Go to any of the LinkedIn profiles of entrepreneurs in Bay Area and you see names like Google, eBay, Apple, Yahoo, PayPal, and Facebook littered throughout. It’s easy (and perhaps intellectually lazy) to use those big brand names as a proxy for the quality and potential of these entrepreneurs.

In LA, we don’t see as many entrepreneurs with these types of backgrounds as we do in companies up north. However, it’s a mistake to believe that the lack of these stamps of approval is a sign of anything but the lack of opportunity. We don’t have as many of these signature companies in LA, and so our entrepreneurs often do not have the opportunity to cut their teeth at these more traditional proving grounds. While such an experience would be nice, it certainly is not a pre-requisite. In fact, employees of these huge platform companies often do not know how to growth-hack their way from a standing start; they may be too accustomed to the massive traffic and structural advantages of their previous employers. As a result, we’ve learned to be just as impressed by an entrepreneur who previously launched a chain of Taco stands as we are by an entrepreneur who was formerly the original product manager of Google Maps.

“Ability” vs. “Knowledge”

In the same vein, because not as many entrepreneurs in Los Angeles worked at companies like Google or Facebook, a lot of them have not really gotten the training they need to properly communicate requirements, run a scrum, or conduct A/B testing. Certainly it is a negative to not have acquired the basic skills of product management. However, given some time, coaching, and practice, great entrepreneurs have the innate ability to quickly gain the muscle memory to not just execute and repeat, but also to build and improve.

As VCs, we simply have to understand the risk / reward of these type of investments, and to actually be excited that we can be operationally involved in adding value ourselves.  Having spent the bulk of our careers as entrepreneurs, we relish the opportunity to roll up our sleeves and help.

“Dealflow”

Dealflow in Southern California is much more organic and less efficient.  In Silicon Valley, given how tightly knit the ecosystem has become, and how well-networked entrepreneurs have learned to be, there is almost no such thing as “proprietary” deal flow. The top tier funds see almost all of the best deals.

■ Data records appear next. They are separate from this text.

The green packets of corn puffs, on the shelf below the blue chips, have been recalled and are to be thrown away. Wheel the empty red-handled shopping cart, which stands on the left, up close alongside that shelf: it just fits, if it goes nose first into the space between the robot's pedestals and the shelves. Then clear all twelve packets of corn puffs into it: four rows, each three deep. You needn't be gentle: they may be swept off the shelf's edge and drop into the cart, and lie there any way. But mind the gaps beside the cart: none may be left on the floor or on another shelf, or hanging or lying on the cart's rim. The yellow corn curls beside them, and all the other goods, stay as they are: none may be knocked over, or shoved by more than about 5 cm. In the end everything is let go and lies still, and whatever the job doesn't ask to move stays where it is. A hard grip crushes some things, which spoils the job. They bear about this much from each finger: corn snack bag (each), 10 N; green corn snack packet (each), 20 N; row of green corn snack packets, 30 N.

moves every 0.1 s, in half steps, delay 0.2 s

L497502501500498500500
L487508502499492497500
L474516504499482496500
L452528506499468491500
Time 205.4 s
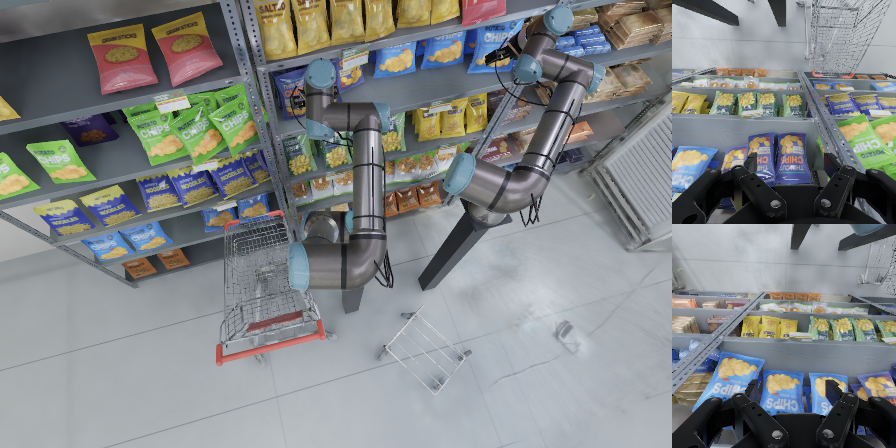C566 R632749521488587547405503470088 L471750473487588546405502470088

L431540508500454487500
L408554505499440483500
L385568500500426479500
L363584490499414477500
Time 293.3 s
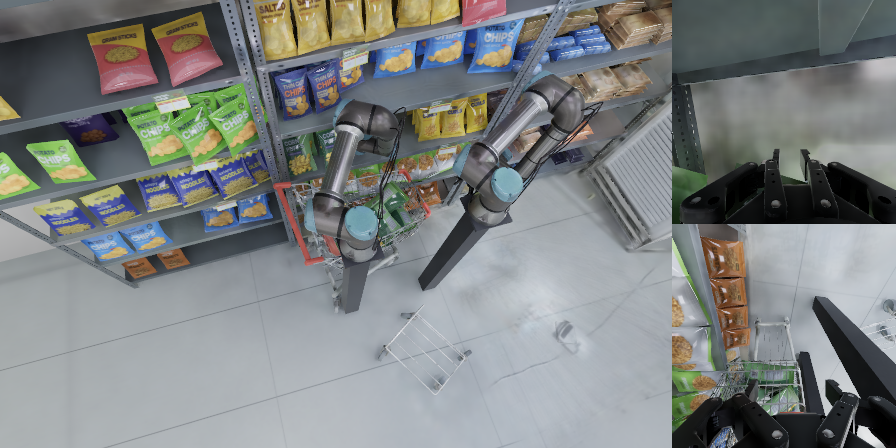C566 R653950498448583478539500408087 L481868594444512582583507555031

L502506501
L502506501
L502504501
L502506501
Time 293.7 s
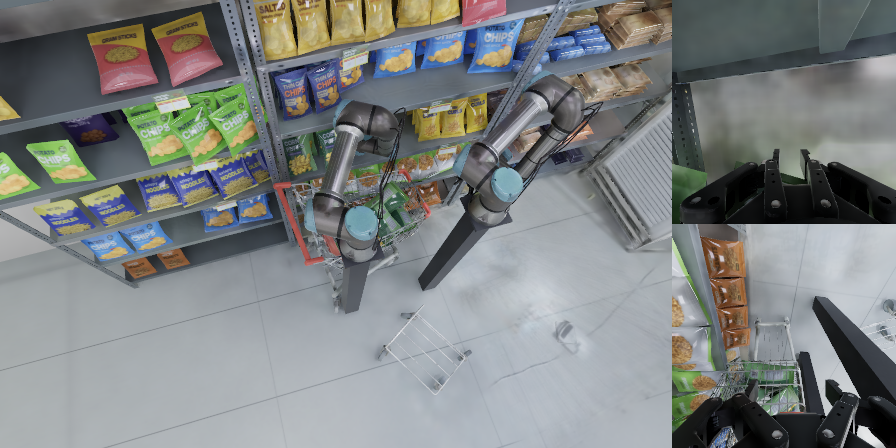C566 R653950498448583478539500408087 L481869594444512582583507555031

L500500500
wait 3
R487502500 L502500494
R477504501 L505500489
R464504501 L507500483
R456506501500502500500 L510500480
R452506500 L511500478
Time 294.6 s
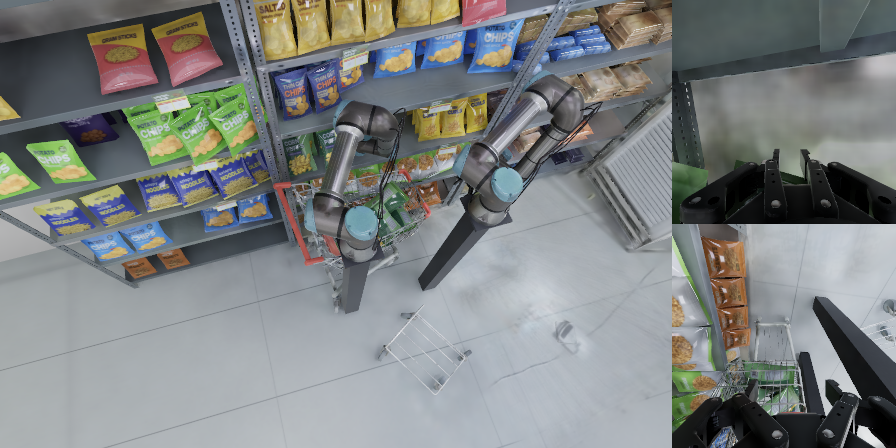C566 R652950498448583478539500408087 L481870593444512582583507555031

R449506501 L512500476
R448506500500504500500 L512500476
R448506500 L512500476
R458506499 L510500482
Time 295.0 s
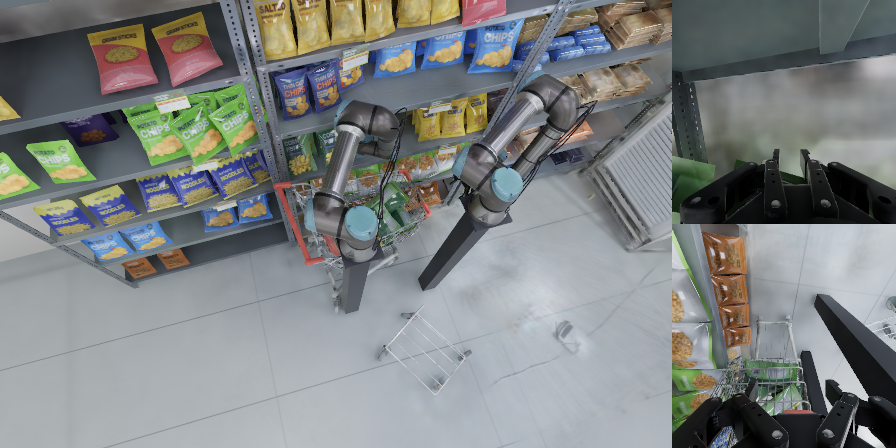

The best entrepreneurs have been coached to run a tight process, to shop their term sheets to a myriad of VCs, all of whom have great reputations and large networks. In Los Angeles, that network has yet to become as efficient, and the reputational transparency of investors has yet to be cemented. (Not to mention that there are only a handful of active, institutional venture funds based in Los Angeles.)

Furthermore, entrepreneurs don’t necessary build their businesses to be venture-funded. Oftentimes they see a market need and simply want to serve those customers. By the time the venture financing topic is broached, they already have significant traction for their business. In that context, these entrepreneurs have come to look for specific VCs that provide the exact value-add they need.  I regularly come across companies who happen to have the #1 paid app in the App Store fly under the radar for years before raising venture capital.

“Diversity” and “Domain Experience”

While Hollywood dominates in terms of perception and mindshare, in reality, Los Angeles is a middle-market town with significantly more diversity than the Bay Area from an industry perspective. Categories like retail, automotive, logistics, distribution, manufacturing, and many others all play a significant role in employment AND entrepreneurship in Southern California. As technology continues to encroach and disrupt traditional industries, we are seeing an increasingly diverse set of entrepreneurs (especially in B2B categories) tackling industries that very few entrepreneurs in the Bay Area ever think about, given their lack of exposure. While in Silicon Valley entrepreneurs often ideate through a superficial process of derivative “X for Y” concepts (e.g. “Uber for pets”), Los Angeles entrepreneurs often come from a specific industry with deep domain expertise, offering to use technology to solve a huge need with which they have deep, first-hand experience.  It doesn’t take a genius to know which team, with proper resources and guidance, will have a higher likelihood of success.

“Cashflow” vs. “Big Idea”

When I first arrived in LA in 2006, the most common complaint about Los Angeles companies was that they are often more focused on generating cashflow than building long term strategic defensibility and achieving an outsized outcome as a result (arbitrage and domaining are two business models that originated and thrived in LA). Much of this is due to the lack of venture capital – seed-stage venture capital, in particular – to get companies off the ground here in Los Angeles. However, the ambitions of this current generation of Los Angeles entrepreneurs are no longer stunted relative to those in Silicon Valley.

LA is the home of Snapchat, Tinder, and Whisper – social mobile apps swinging for the fences. Likewise for Oculus, pioneering next-generation technologies like virtual reality.  These are businesses aiming for scale and impact, not merely monetization. Los Angeles is also a city of media and brands – industries with which scale and reach are even more critical than even on the Internet.  As these industries continue to cross (or collide?), we will increasingly see the outsized outcomes that VCs require, and along with them, the exponential increase in the ambitions of our entrepreneurs.